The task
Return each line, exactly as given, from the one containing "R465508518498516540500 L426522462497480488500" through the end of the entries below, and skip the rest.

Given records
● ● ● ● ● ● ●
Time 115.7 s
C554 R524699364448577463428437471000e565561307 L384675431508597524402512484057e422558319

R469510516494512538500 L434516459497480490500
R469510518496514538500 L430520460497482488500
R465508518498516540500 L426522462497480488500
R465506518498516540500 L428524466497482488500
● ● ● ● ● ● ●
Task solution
R465508518498516540500 L426522462497480488500
R465506518498516540500 L428524466497482488500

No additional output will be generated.